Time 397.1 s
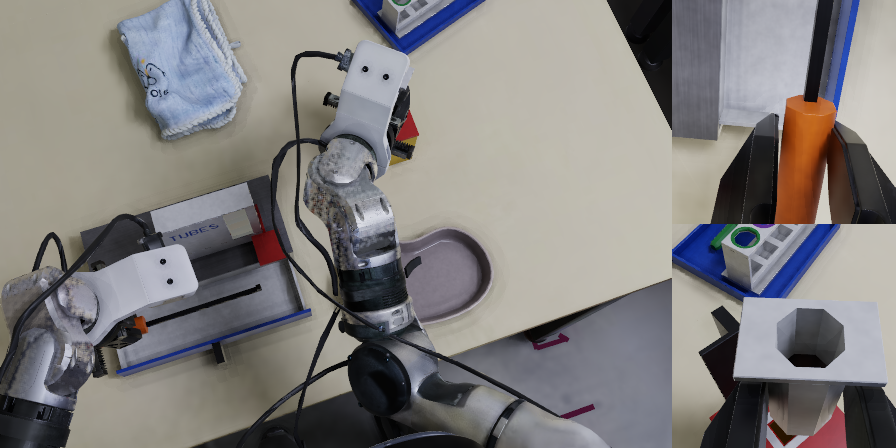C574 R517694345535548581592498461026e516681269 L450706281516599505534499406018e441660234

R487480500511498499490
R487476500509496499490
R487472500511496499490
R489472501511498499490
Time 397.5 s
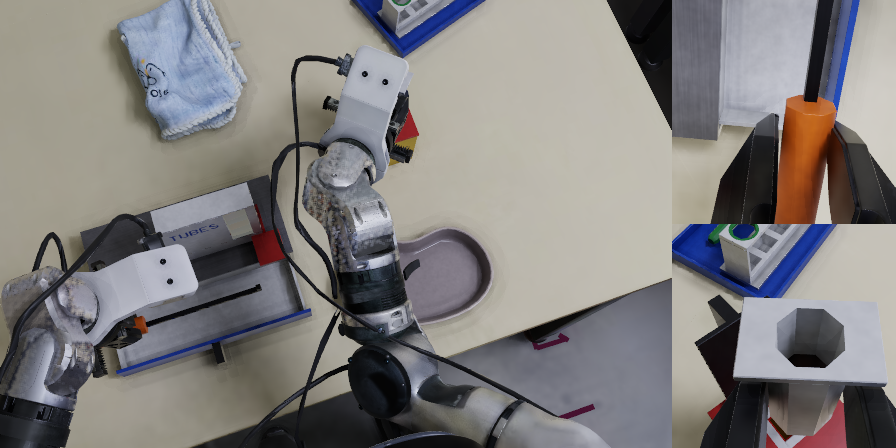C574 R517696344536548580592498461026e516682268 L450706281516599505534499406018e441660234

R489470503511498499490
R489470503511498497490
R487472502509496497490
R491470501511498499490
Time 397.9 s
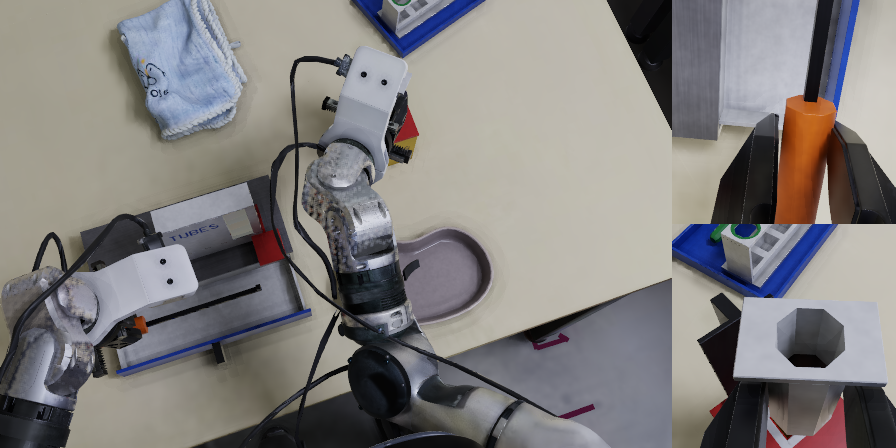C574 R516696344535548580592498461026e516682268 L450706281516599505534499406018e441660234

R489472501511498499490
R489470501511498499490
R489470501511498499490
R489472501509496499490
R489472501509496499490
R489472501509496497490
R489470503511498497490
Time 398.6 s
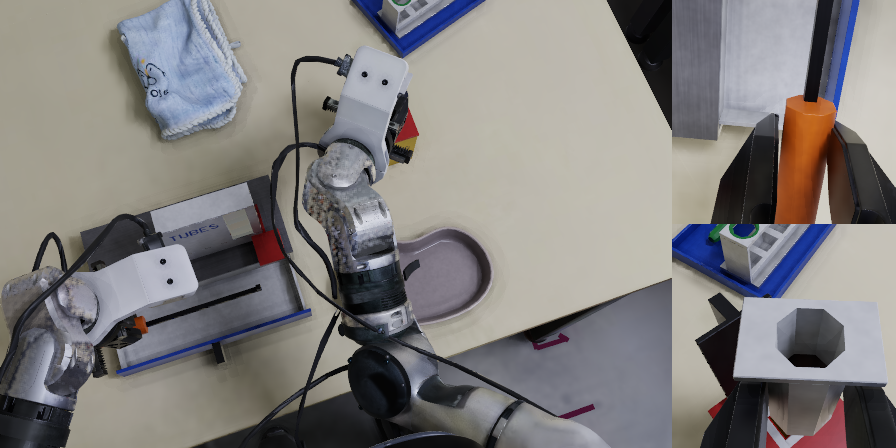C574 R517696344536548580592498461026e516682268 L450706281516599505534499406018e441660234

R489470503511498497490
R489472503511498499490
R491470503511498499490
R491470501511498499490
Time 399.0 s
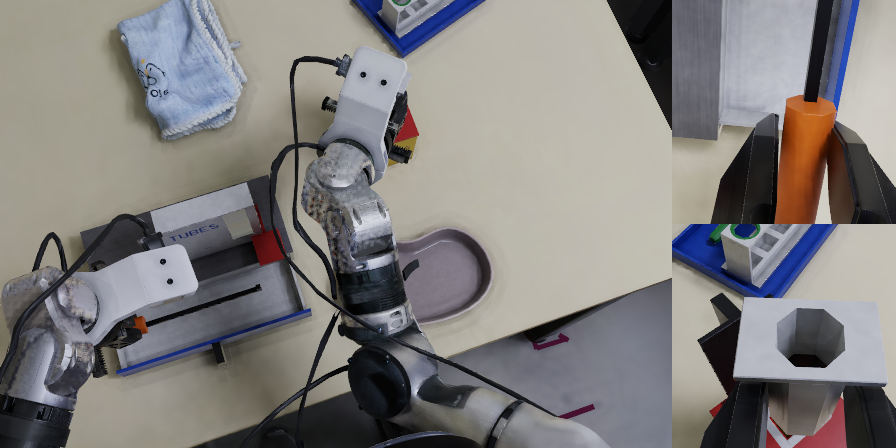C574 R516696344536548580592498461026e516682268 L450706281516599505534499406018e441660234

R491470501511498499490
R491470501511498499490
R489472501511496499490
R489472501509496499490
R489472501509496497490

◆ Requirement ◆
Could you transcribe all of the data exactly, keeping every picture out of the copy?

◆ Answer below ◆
Time 397.1 s
C574 R517694345535548581592498461026e516681269 L450706281516599505534499406018e441660234

R487480500511498499490
R487476500509496499490
R487472500511496499490
R489472501511498499490
Time 397.5 s
C574 R517696344536548580592498461026e516682268 L450706281516599505534499406018e441660234

R489470503511498499490
R489470503511498497490
R487472502509496497490
R491470501511498499490
Time 397.9 s
C574 R516696344535548580592498461026e516682268 L450706281516599505534499406018e441660234

R489472501511498499490
R489470501511498499490
R489470501511498499490
R489472501509496499490
R489472501509496499490
R489472501509496497490
R489470503511498497490
Time 398.6 s
C574 R517696344536548580592498461026e516682268 L450706281516599505534499406018e441660234

R489470503511498497490
R489472503511498499490
R491470503511498499490
R491470501511498499490
Time 399.0 s
C574 R516696344536548580592498461026e516682268 L450706281516599505534499406018e441660234

R491470501511498499490
R491470501511498499490
R489472501511496499490
R489472501509496499490
R489472501509496497490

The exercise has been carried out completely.